Gabon : ciments africains, un projet marocain de 40 millions d’euros à Libreville

Gabon : ciments africains, un projet marocain de 40 millions d’euros à Libreville

À Libreville, le Palais Rénovation a été le témoin d’une signature majeure le 20 mai 2026. Lors de cet événement, Anas Sefrioui, président-directeur général de Ciments de l’Afrique (CIMAF), et Brice Clotaire Oligui Nguema, président de la transition gabonaise, ont officialisé un partenariat d’investissement de 40 millions d’euros. Ce financement vise à moderniser l’usine d’Owendo en y ajoutant une troisième ligne de production, une réponse directe à l’essor des besoins en matériaux de construction.

Cette collaboration ne se limite pas à l’aspect industriel. Le gouvernement gabonais confirme sa volonté de renforcer sa présence au capital de la filiale locale, portant sa participation à 20%. Une montée en puissance significative, après une première prise de participation de 10% en décembre 2025. Cette stratégie, alignée sur une politique économique lancée en août 2023, cherche à transformer les investissements étrangers en opportunités de copropriété nationale, garantissant ainsi un contrôle accru sur les décisions stratégiques.

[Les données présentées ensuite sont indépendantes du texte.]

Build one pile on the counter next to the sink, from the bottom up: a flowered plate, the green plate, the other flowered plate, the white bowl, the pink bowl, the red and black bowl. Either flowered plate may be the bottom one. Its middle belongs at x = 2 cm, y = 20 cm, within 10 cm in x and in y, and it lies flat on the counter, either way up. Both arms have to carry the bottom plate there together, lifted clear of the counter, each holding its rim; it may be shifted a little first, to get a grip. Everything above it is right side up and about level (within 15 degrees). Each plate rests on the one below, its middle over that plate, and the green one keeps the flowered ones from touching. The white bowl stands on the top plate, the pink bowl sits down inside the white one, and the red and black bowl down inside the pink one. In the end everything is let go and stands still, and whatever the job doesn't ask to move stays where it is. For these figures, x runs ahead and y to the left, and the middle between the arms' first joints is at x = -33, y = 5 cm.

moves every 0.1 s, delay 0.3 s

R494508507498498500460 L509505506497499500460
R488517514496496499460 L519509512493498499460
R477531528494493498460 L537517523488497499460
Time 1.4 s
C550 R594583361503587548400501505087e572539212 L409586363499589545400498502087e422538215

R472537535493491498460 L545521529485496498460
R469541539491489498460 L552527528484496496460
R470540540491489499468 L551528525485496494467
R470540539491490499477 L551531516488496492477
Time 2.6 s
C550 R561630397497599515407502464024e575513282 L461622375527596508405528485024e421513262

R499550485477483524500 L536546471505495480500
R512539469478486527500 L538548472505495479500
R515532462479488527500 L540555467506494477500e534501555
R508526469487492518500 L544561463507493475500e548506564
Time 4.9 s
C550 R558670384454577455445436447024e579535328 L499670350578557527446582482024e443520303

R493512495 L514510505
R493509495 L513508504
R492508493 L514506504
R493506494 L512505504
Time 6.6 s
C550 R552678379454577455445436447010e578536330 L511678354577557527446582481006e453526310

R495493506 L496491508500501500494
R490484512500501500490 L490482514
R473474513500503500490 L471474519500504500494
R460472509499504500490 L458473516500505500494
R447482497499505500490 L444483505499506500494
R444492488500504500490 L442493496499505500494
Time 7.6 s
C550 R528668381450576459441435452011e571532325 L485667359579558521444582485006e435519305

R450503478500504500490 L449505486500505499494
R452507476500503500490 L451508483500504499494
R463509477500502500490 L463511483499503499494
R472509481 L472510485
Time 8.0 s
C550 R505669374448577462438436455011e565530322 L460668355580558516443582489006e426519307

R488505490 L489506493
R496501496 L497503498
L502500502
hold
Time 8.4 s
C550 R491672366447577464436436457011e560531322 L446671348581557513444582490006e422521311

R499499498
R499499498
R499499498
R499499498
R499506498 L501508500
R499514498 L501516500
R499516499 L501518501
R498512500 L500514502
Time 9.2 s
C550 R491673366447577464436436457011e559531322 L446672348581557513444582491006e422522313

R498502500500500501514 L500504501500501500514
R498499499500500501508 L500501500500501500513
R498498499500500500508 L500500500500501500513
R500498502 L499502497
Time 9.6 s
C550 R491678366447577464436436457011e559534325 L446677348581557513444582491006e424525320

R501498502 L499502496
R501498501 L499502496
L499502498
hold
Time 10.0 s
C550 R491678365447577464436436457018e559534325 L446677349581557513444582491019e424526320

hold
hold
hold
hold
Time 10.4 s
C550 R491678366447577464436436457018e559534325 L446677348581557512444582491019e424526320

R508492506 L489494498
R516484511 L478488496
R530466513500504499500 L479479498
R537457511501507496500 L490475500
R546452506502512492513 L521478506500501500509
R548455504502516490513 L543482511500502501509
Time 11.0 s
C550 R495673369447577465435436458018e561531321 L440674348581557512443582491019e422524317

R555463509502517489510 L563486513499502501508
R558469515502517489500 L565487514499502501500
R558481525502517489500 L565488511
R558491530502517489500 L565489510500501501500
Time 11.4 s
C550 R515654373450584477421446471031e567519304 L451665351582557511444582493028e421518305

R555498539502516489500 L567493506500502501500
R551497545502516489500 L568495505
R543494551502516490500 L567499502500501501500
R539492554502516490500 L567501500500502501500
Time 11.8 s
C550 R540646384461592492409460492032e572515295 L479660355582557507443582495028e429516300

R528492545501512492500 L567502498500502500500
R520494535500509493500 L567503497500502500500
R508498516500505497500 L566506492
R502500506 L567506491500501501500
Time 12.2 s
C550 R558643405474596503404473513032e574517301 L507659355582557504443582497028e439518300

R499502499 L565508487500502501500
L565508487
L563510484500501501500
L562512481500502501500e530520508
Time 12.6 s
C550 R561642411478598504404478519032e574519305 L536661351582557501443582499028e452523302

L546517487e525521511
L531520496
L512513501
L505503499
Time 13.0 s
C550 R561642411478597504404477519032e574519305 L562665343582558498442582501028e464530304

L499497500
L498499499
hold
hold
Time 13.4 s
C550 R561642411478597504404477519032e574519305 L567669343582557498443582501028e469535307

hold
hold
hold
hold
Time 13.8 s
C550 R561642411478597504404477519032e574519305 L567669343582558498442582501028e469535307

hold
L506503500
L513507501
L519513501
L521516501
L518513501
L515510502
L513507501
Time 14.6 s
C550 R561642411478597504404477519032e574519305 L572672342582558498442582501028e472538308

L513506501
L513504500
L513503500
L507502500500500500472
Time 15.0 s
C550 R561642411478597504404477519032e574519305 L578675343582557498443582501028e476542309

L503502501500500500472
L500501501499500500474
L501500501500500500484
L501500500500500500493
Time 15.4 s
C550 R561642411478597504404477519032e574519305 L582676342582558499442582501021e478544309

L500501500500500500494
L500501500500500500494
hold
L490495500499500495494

Pour CIMAF, cet accord s’inscrit dans une réorientation stratégique globale. Le groupe, dirigé par Anas Sefrioui, accélère son désengagement du marché européen, comme en témoigne la récente cession de sa dernière cimenterie en France. Face à un marché saturé et concurrentiel, le cimentier marocain mise désormais sur l’Afrique, où la demande en infrastructures (routes, logements, ponts) reste en pleine expansion.

Cette initiative illustre également l’évolution des stratégies économiques du Maroc en Afrique centrale. Longtemps focalisés sur l’Afrique de l’Ouest, les groupes privés marocains étendent désormais leur influence vers des secteurs industriels clés en Afrique centrale. Pour le Gabon, dont l’économie dépend traditionnellement des revenus pétroliers, ce partenariat public-privé représente une étape décisive vers la diversification industrielle. Il combine capitaux privés marocains, encadrement public gabonais et intégration régionale, ouvrant ainsi la voie à un modèle économique innovant pour le pays.